We assessed negative immune factors focusing on CD11b + CD33+ cells (n = 14) and CD4+ CD25+ Foxp3+ cells (n = 18) in PBMCs before and one month after 3 transfer. Before treatment there was no difference in the percentage of CD11b + CD33+ cells between patients with CR, PR, and SD (15.1 ± 2.2, n = 11) and patients with PD (17.8 ± 3.9, n = 3). After treatment, the percentage of CD11b + CD33+ cells in patients with CR, PR and SD (10.2 ± 1.6) was significantly lower than patients with PD (21.9 ± 4.0) (p = 0.0430) (Figure 5b). Before treatment there was no difference in the percentage of CD4+ CD25+ Foxp3+ cells between patients with CR, PR and SD (0.68 ± 0.20, n = 14) and patients with PD (1.03 ± 0.62, n = 4). After treatment, the percentage of CD4+ CD25+ Foxp3+ cells in patients with CR, PR and SD (0.57 ± 0.18) was significantly lower than patients with PD (1.33 ± 0.41) (p = 0.0495) (Figure 5f).

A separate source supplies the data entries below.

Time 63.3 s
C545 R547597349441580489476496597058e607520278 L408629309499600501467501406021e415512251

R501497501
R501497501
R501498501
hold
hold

IFN-γ ELISPOT assay was performed to evaluate the specific responses to MUC1 of immune effector cells from 6 patients. The number of MUC1 specific spots was 6.8 ± 2.3, 13.1 ± 5.8 and 23.2 ± 13.9, prior to treatment, after first treatment and after third treatment, respectively. More IFN-γ spots were observed in post-treatment compared with pretreatment PBMC samples. Although IFN-γ activity was increased in this assay, it was still unclear which cells had high activity such as CTL or NK cells (Figure 6).

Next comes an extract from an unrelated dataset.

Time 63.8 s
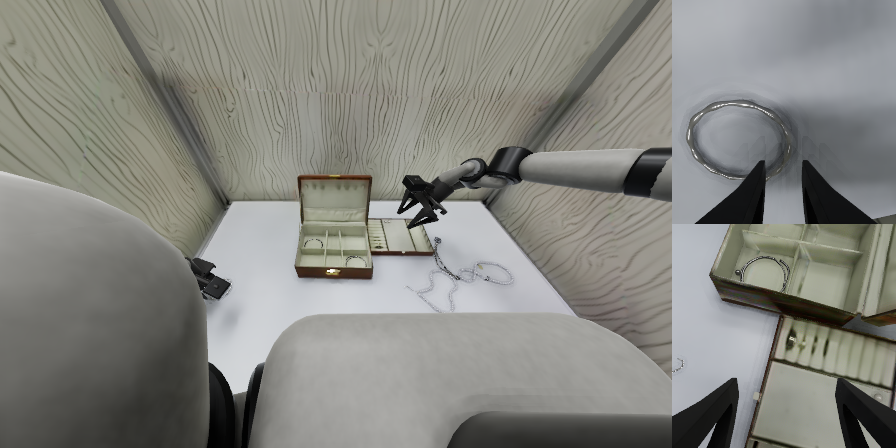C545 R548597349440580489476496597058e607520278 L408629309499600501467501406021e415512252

Scintigraphic images obtained from one patient 2 h and 48 h after DC administration demonstrated that ¹¹¹In-oxine labeled DCs accumulated at the injection site and regional lymph nodes 2 h after injection. Forty-eight hours after injection, the accumulation extended into distant lymph nodes, but still remained in the injection site and regional lymph node (Figure 2e and f).